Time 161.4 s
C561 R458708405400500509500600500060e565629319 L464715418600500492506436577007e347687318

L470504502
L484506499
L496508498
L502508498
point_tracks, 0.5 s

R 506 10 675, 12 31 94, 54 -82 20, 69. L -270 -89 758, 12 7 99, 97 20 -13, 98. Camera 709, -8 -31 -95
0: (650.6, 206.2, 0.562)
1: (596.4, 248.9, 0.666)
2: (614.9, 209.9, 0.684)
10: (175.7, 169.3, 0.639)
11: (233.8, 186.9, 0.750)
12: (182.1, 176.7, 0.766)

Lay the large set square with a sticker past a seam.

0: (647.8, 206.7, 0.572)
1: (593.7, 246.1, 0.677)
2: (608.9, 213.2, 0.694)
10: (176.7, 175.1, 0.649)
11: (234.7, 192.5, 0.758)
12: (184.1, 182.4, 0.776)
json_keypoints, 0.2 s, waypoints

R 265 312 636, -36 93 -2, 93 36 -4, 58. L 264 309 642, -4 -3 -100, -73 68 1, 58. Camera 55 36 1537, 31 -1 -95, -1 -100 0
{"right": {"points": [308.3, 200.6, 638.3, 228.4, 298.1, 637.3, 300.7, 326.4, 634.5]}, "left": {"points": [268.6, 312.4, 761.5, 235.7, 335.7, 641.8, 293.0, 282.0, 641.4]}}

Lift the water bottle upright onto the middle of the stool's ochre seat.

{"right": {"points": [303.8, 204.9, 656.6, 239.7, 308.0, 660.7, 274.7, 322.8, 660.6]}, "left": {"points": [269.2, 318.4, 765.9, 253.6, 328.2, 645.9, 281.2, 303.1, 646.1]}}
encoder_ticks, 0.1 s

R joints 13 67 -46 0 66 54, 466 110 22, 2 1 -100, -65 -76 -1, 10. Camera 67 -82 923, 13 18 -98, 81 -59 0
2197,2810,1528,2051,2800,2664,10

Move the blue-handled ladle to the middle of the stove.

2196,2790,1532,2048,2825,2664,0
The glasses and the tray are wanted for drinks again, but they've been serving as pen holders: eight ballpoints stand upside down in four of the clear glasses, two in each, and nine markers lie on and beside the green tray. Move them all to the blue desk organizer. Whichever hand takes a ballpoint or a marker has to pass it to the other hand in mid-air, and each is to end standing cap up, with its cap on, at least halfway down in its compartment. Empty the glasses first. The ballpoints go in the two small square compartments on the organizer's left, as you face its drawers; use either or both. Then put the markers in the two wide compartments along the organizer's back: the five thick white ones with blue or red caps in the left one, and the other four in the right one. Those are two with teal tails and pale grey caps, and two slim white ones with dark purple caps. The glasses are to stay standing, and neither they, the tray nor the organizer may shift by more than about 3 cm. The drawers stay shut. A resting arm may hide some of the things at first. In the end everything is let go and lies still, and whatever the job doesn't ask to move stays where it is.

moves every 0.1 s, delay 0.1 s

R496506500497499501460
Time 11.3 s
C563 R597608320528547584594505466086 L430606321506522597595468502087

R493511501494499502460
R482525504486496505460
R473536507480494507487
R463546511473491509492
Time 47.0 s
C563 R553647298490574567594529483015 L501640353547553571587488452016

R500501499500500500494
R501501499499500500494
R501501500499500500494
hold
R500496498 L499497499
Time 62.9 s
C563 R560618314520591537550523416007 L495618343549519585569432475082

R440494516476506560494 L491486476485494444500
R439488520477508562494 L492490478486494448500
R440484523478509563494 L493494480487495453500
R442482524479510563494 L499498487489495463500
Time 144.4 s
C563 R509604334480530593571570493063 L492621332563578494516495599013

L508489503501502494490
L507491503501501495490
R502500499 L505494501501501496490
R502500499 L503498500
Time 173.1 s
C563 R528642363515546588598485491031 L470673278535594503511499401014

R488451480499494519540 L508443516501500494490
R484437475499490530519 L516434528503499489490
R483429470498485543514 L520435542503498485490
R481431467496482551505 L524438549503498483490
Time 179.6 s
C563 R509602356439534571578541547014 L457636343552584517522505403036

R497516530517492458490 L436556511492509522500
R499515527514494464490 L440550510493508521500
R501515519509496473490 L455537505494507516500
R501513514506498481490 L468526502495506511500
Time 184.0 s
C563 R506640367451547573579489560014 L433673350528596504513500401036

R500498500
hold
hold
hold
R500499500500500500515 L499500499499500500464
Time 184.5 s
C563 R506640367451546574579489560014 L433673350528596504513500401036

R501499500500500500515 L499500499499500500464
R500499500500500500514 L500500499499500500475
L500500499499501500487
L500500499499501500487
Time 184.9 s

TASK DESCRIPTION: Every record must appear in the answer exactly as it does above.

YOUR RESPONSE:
Time 161.4 s
C561 R458708405400500509500600500060e565629319 L464715418600500492506436577007e347687318

L470504502
L484506499
L496508498
L502508498
point_tracks, 0.5 s

R 506 10 675, 12 31 94, 54 -82 20, 69. L -270 -89 758, 12 7 99, 97 20 -13, 98. Camera 709, -8 -31 -95
0: (650.6, 206.2, 0.562)
1: (596.4, 248.9, 0.666)
2: (614.9, 209.9, 0.684)
10: (175.7, 169.3, 0.639)
11: (233.8, 186.9, 0.750)
12: (182.1, 176.7, 0.766)

Lay the large set square with a sticker past a seam.

0: (647.8, 206.7, 0.572)
1: (593.7, 246.1, 0.677)
2: (608.9, 213.2, 0.694)
10: (176.7, 175.1, 0.649)
11: (234.7, 192.5, 0.758)
12: (184.1, 182.4, 0.776)
json_keypoints, 0.2 s, waypoints

R 265 312 636, -36 93 -2, 93 36 -4, 58. L 264 309 642, -4 -3 -100, -73 68 1, 58. Camera 55 36 1537, 31 -1 -95, -1 -100 0
{"right": {"points": [308.3, 200.6, 638.3, 228.4, 298.1, 637.3, 300.7, 326.4, 634.5]}, "left": {"points": [268.6, 312.4, 761.5, 235.7, 335.7, 641.8, 293.0, 282.0, 641.4]}}

Lift the water bottle upright onto the middle of the stool's ochre seat.

{"right": {"points": [303.8, 204.9, 656.6, 239.7, 308.0, 660.7, 274.7, 322.8, 660.6]}, "left": {"points": [269.2, 318.4, 765.9, 253.6, 328.2, 645.9, 281.2, 303.1, 646.1]}}
encoder_ticks, 0.1 s

R joints 13 67 -46 0 66 54, 466 110 22, 2 1 -100, -65 -76 -1, 10. Camera 67 -82 923, 13 18 -98, 81 -59 0
2197,2810,1528,2051,2800,2664,10

Move the blue-handled ladle to the middle of the stove.

2196,2790,1532,2048,2825,2664,0
The glasses and the tray are wanted for drinks again, but they've been serving as pen holders: eight ballpoints stand upside down in four of the clear glasses, two in each, and nine markers lie on and beside the green tray. Move them all to the blue desk organizer. Whichever hand takes a ballpoint or a marker has to pass it to the other hand in mid-air, and each is to end standing cap up, with its cap on, at least halfway down in its compartment. Empty the glasses first. The ballpoints go in the two small square compartments on the organizer's left, as you face its drawers; use either or both. Then put the markers in the two wide compartments along the organizer's back: the five thick white ones with blue or red caps in the left one, and the other four in the right one. Those are two with teal tails and pale grey caps, and two slim white ones with dark purple caps. The glasses are to stay standing, and neither they, the tray nor the organizer may shift by more than about 3 cm. The drawers stay shut. A resting arm may hide some of the things at first. In the end everything is let go and lies still, and whatever the job doesn't ask to move stays where it is.

moves every 0.1 s, delay 0.1 s

R496506500497499501460
Time 11.3 s
C563 R597608320528547584594505466086 L430606321506522597595468502087

R493511501494499502460
R482525504486496505460
R473536507480494507487
R463546511473491509492
Time 47.0 s
C563 R553647298490574567594529483015 L501640353547553571587488452016

R500501499500500500494
R501501499499500500494
R501501500499500500494
hold
R500496498 L499497499
Time 62.9 s
C563 R560618314520591537550523416007 L495618343549519585569432475082

R440494516476506560494 L491486476485494444500
R439488520477508562494 L492490478486494448500
R440484523478509563494 L493494480487495453500
R442482524479510563494 L499498487489495463500
Time 144.4 s
C563 R509604334480530593571570493063 L492621332563578494516495599013

L508489503501502494490
L507491503501501495490
R502500499 L505494501501501496490
R502500499 L503498500
Time 173.1 s
C563 R528642363515546588598485491031 L470673278535594503511499401014

R488451480499494519540 L508443516501500494490
R484437475499490530519 L516434528503499489490
R483429470498485543514 L520435542503498485490
R481431467496482551505 L524438549503498483490
Time 179.6 s
C563 R509602356439534571578541547014 L457636343552584517522505403036

R497516530517492458490 L436556511492509522500
R499515527514494464490 L440550510493508521500
R501515519509496473490 L455537505494507516500
R501513514506498481490 L468526502495506511500
Time 184.0 s
C563 R506640367451547573579489560014 L433673350528596504513500401036

R500498500
hold
hold
hold
R500499500500500500515 L499500499499500500464
Time 184.5 s
C563 R506640367451546574579489560014 L433673350528596504513500401036

R501499500500500500515 L499500499499500500464
R500499500500500500514 L500500499499500500475
L500500499499501500487
L500500499499501500487
Time 184.9 s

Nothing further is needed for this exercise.